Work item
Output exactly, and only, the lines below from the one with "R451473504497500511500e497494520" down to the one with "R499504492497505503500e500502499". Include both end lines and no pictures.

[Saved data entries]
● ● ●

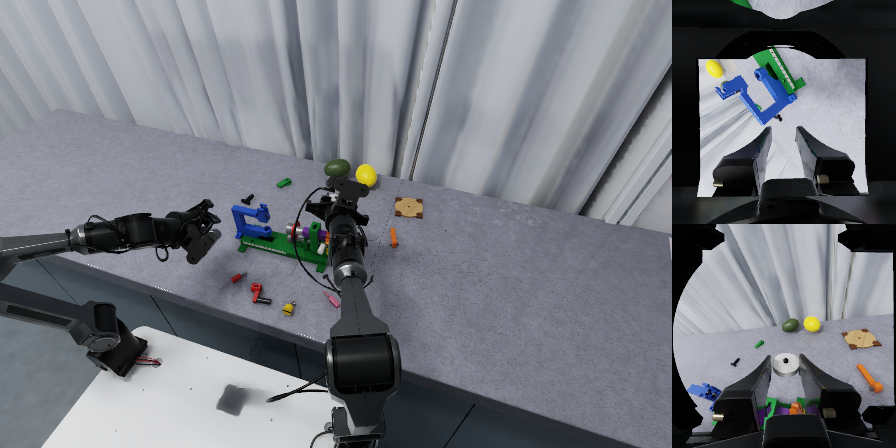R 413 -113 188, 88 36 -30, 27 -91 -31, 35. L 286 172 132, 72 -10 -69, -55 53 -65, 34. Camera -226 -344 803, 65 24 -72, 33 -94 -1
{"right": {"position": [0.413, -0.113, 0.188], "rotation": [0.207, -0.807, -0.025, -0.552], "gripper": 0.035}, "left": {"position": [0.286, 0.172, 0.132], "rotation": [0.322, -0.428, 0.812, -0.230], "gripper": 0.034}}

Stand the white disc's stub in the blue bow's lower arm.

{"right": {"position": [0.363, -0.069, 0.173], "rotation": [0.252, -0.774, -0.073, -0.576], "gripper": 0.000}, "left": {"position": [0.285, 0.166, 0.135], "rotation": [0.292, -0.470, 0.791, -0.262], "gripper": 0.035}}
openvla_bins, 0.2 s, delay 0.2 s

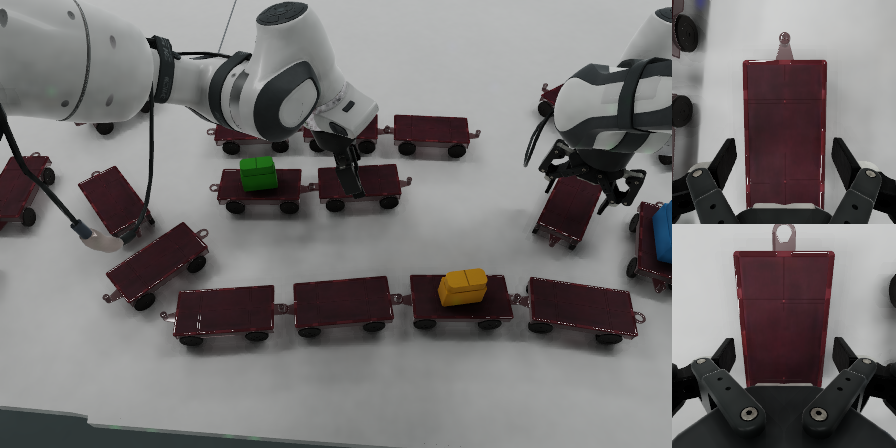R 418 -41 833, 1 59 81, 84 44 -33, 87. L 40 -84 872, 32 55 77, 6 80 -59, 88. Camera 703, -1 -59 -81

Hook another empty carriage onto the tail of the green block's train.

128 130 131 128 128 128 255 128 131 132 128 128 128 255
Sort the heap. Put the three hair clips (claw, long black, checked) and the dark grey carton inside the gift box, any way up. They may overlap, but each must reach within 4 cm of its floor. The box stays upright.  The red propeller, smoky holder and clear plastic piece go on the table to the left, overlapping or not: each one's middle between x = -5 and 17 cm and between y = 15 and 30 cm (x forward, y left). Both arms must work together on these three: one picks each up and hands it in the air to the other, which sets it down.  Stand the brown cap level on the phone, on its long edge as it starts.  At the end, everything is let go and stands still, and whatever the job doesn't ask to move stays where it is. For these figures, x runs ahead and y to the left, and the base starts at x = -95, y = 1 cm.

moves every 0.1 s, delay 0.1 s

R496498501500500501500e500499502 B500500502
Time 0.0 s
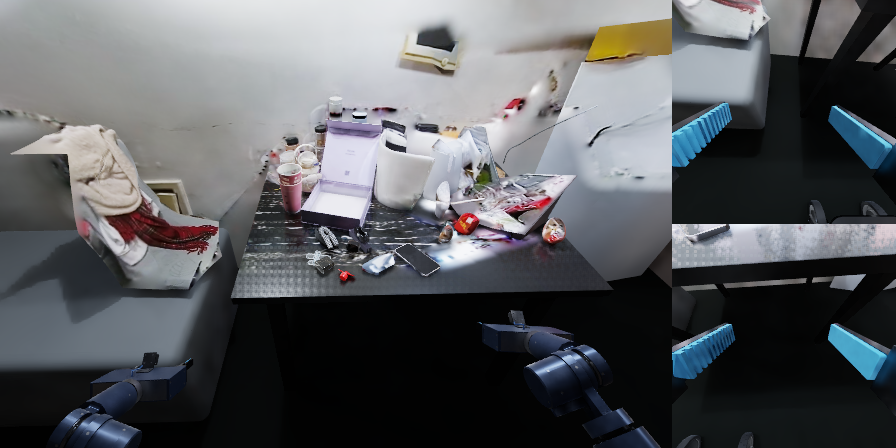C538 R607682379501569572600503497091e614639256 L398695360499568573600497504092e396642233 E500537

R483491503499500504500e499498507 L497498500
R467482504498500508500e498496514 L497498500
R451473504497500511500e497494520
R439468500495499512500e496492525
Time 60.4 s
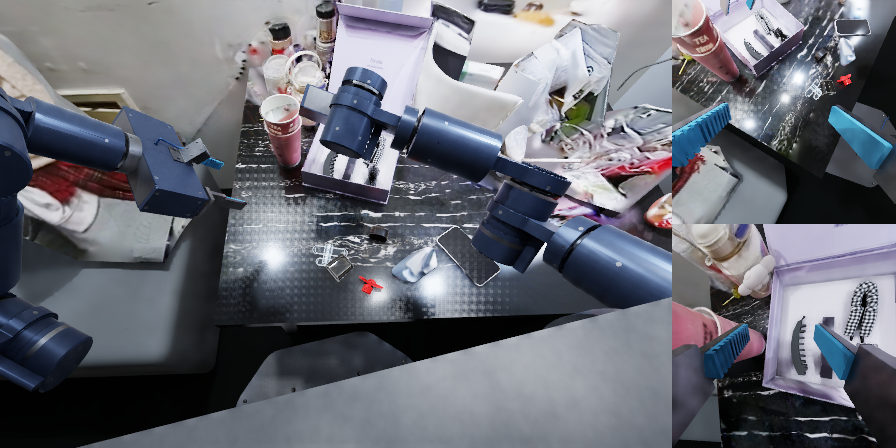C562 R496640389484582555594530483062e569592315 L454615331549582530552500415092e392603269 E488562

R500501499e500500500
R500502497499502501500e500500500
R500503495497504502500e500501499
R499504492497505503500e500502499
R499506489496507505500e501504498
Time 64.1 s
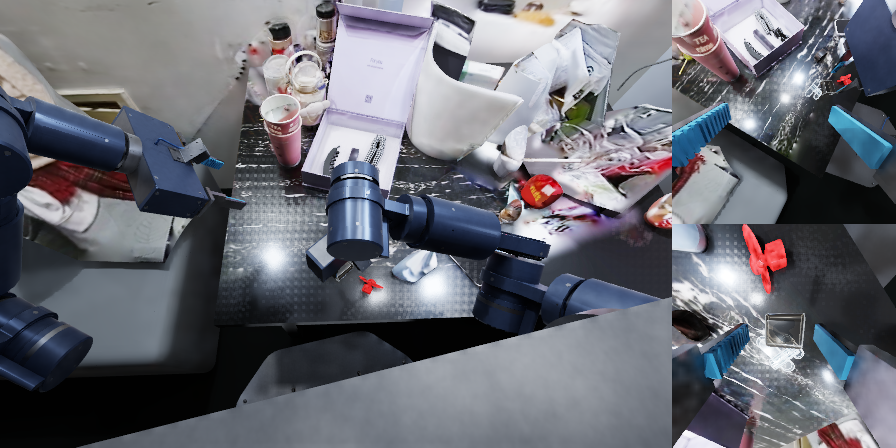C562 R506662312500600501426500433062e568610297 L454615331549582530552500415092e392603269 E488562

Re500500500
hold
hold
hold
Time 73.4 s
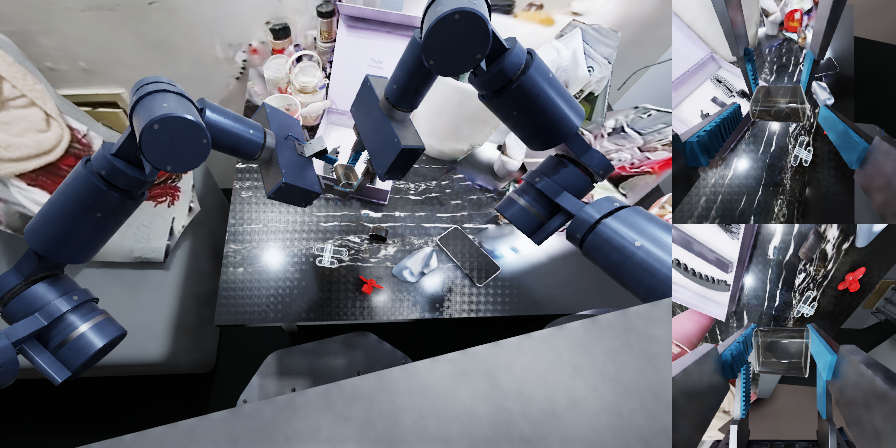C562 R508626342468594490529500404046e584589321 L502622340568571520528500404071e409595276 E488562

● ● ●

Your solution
R451473504497500511500e497494520
R439468500495499512500e496492525
Time 60.4 s
C562 R496640389484582555594530483062e569592315 L454615331549582530552500415092e392603269 E488562

R500501499e500500500
R500502497499502501500e500500500
R500503495497504502500e500501499
R499504492497505503500e500502499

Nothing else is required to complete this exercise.